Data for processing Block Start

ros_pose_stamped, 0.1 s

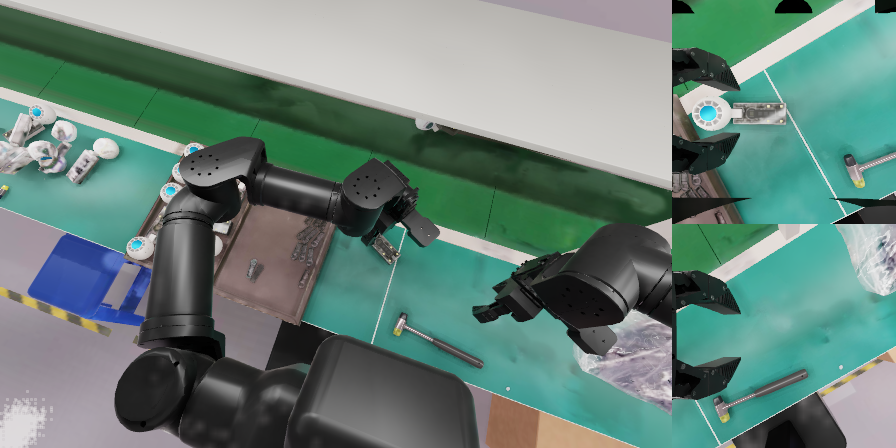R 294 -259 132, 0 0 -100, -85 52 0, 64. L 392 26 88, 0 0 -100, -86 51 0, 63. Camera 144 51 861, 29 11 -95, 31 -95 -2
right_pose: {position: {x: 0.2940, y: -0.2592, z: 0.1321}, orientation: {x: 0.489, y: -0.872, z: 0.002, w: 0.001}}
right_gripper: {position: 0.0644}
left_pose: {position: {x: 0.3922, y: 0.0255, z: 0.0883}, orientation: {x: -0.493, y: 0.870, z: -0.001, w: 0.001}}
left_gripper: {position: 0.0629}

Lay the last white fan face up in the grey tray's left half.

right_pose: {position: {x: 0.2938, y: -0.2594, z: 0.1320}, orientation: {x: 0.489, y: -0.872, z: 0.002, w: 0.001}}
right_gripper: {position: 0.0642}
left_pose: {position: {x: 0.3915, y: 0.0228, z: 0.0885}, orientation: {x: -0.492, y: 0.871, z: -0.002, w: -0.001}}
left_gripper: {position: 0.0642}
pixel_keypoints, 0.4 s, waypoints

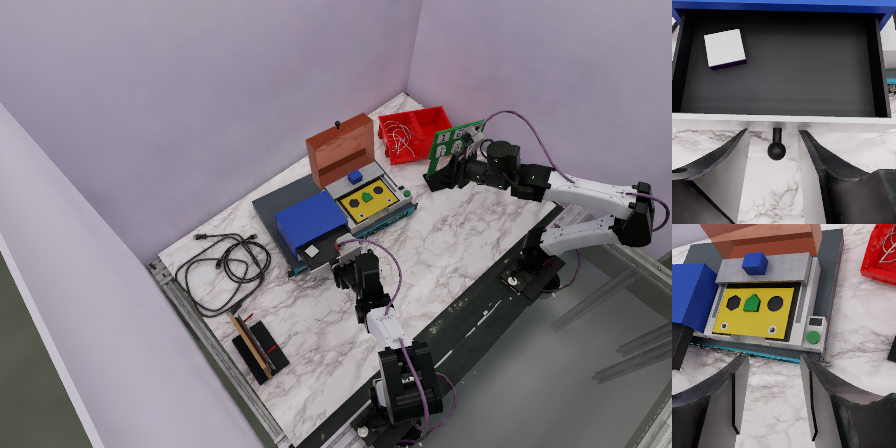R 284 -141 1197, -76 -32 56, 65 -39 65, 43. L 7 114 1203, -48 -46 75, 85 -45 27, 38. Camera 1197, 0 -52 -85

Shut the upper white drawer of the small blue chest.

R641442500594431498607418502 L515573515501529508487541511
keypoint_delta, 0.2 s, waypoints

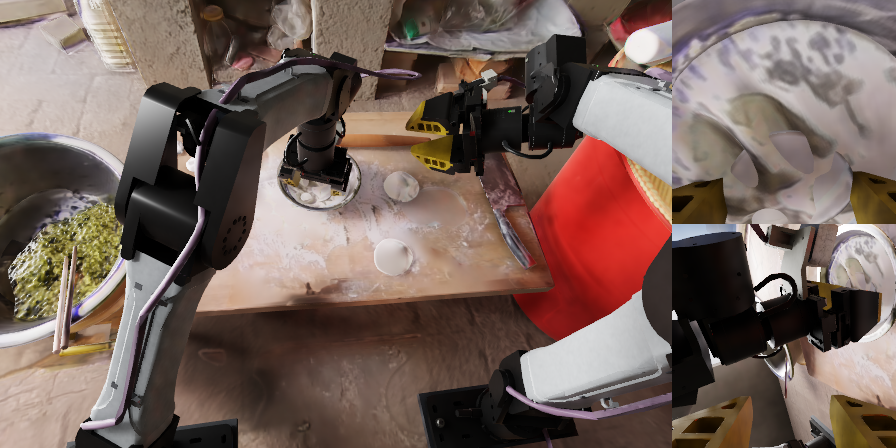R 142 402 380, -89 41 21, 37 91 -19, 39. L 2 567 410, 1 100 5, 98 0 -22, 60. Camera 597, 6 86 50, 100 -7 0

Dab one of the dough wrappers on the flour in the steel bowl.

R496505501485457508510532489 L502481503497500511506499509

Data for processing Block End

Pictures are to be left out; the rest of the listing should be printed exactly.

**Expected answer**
ros_pose_stamped, 0.1 s

R 294 -259 132, 0 0 -100, -85 52 0, 64. L 392 26 88, 0 0 -100, -86 51 0, 63. Camera 144 51 861, 29 11 -95, 31 -95 -2
right_pose: {position: {x: 0.2940, y: -0.2592, z: 0.1321}, orientation: {x: 0.489, y: -0.872, z: 0.002, w: 0.001}}
right_gripper: {position: 0.0644}
left_pose: {position: {x: 0.3922, y: 0.0255, z: 0.0883}, orientation: {x: -0.493, y: 0.870, z: -0.001, w: 0.001}}
left_gripper: {position: 0.0629}

Lay the last white fan face up in the grey tray's left half.

right_pose: {position: {x: 0.2938, y: -0.2594, z: 0.1320}, orientation: {x: 0.489, y: -0.872, z: 0.002, w: 0.001}}
right_gripper: {position: 0.0642}
left_pose: {position: {x: 0.3915, y: 0.0228, z: 0.0885}, orientation: {x: -0.492, y: 0.871, z: -0.002, w: -0.001}}
left_gripper: {position: 0.0642}
pixel_keypoints, 0.4 s, waypoints

R 284 -141 1197, -76 -32 56, 65 -39 65, 43. L 7 114 1203, -48 -46 75, 85 -45 27, 38. Camera 1197, 0 -52 -85

Shut the upper white drawer of the small blue chest.

R641442500594431498607418502 L515573515501529508487541511
keypoint_delta, 0.2 s, waypoints

R 142 402 380, -89 41 21, 37 91 -19, 39. L 2 567 410, 1 100 5, 98 0 -22, 60. Camera 597, 6 86 50, 100 -7 0

Dab one of the dough wrappers on the flour in the steel bowl.

R496505501485457508510532489 L502481503497500511506499509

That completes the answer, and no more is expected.